April 2, 2020 – Daily Update – 0% Mortgage Rates – Fed Rate Cut!!
I hope everyone is doing well and is safe and healthy and learning to cope with this global crisis for the next few weeks/months.
I have been flooded these last few days with emails, texts and calls about the Fed reducing the Fed Funds Rate to zero and everyone asking if I can reduce their mortgage rates to near zero! Trust me, I wish I could, and I am hoping the subject would get you to open and read my email 🙂
It is very important to understand the interplay between both the Feds Fund Rate and mortgage rates. It is very easy in today’s world to listen to pundits on Facebook, and news clips that glamorize and highlight recent news in a vacuum without explaining how different matrices interact with each other. As a Mortgage Solutions Specialist, it is my job to EDUCATE my clients and help them manage their mortgage debt. Just like a Financial Planner manages your investment accounts, I manage mortgage debt. The hallmark of a great Mortgage Solutions Specialist, and I pride myself in being one, is one who educates his/her client so the parties can come together and make an educated decision on how to manage the mortgage debt to ensure the client and his/her family are properly protected.
What is the Feds Fund Rate?

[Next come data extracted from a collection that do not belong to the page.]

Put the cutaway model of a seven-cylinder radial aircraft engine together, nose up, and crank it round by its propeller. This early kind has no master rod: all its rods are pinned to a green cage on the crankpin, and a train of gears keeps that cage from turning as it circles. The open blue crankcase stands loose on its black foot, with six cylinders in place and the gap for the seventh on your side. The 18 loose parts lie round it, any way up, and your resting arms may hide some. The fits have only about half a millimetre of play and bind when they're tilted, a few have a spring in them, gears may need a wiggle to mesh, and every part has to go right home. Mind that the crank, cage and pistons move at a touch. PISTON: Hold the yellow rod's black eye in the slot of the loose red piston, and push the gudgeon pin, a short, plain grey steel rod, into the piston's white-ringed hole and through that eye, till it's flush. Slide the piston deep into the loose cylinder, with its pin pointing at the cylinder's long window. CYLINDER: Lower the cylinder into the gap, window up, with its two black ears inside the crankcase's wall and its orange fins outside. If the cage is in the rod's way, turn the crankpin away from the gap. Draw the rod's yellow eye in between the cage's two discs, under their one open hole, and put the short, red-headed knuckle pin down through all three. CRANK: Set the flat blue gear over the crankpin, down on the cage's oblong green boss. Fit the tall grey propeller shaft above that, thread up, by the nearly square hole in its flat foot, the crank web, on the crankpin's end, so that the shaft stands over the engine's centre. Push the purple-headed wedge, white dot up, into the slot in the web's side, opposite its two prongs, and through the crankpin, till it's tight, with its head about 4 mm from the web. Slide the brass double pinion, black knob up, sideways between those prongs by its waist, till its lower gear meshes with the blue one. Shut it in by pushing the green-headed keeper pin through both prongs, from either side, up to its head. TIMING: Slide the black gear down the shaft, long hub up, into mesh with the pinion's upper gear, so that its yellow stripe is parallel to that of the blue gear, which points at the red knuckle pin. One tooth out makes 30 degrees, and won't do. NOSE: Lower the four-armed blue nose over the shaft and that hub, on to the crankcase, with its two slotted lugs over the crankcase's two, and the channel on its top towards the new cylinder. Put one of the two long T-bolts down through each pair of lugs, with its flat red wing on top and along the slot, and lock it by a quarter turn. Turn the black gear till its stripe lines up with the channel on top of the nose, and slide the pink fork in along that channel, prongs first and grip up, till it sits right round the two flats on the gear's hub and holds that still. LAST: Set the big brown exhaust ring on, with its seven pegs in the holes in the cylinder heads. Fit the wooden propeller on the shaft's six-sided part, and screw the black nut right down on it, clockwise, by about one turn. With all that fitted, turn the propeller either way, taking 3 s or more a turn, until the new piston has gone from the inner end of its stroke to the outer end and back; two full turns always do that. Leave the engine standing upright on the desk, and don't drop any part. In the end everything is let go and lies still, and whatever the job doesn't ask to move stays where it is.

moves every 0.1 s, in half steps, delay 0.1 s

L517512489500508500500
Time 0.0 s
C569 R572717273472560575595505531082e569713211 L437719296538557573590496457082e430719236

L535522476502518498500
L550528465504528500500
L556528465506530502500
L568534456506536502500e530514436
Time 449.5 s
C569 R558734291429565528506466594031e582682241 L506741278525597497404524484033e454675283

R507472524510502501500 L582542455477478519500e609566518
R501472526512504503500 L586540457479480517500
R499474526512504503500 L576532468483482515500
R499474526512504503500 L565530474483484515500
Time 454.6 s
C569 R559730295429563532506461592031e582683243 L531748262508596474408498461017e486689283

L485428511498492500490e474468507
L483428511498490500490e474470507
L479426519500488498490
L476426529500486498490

The fed funds rate is the prescribed rate at which banks lend money to each other on an overnight basis. Basically it’s the fee that banks charge each other to borrower money overnight. When the fed funds rate is low, the Fed is attempting to promote economic growth. The Fed Funds Rate best correlates to the Prime Rate, which is the basis most banks use for business loans, and consumer credit cards.
Why does the Fed want to promote economic growth? If any of you have retirement accounts or investment accounts you have been a witness to your portfolio shrinking over the past month or so due to the fears of the Coronavirus (COVID-19) and the erratic sell off on Wall Street. The Fed is trying to calm the markets by reducing the Feds Fund Rate and promote stability so the stock market stops its hemorrhage and hopefully prevent a recession. The Federal Government and the Fed did the same thing between 2008-2015 and we saw all the industries that were hurting at the time (financial, automobile, travel and housing) start to recover by 2012.
Has the Fed Funds Rates been Zero Before? YES 2008-2015…
What were mortgage rates between 2008-2015?? Low 3% to mid 5s% without paying discount fees.
Pay attention to how government intervention affects the stock market. If history serves accurately every time the government has injected capital into the markets and reduced the Fed Funds Rate to zero percent to stabilize the stock market, the stock market eventually STOPPED it’s spiraling and created new highs.
In conclusion if you locked in your mortgage over the past two months you are getting an amazing rate. News in a vacuum is dangerous. Facts and data matter…..the facts are above.
The ZERO percent Fed Fund rate is not going to give you a 0% mortgage or 1% mortgage rate and depending on market conditions, rates may actually increase!
When I first got into the real estate/mortgage business years ago, an old colleague of mine used to always tell me “Don’t try to catch a falling knife”. He meant there was real risk when I would try to time the market for my clients to get them the lowest possible rate and if my timing was off, I would lose my client and they would lose whatever rate they had at the time of initial lock-in. So, if you are waiting for zero percent mortgage rates, you are waiting to catch a falling knife and you’re losing on a real savings opportunity that exists today.
I hope this helps explain the uncharted environment we find ourselves in today when it comes to mortgage debt.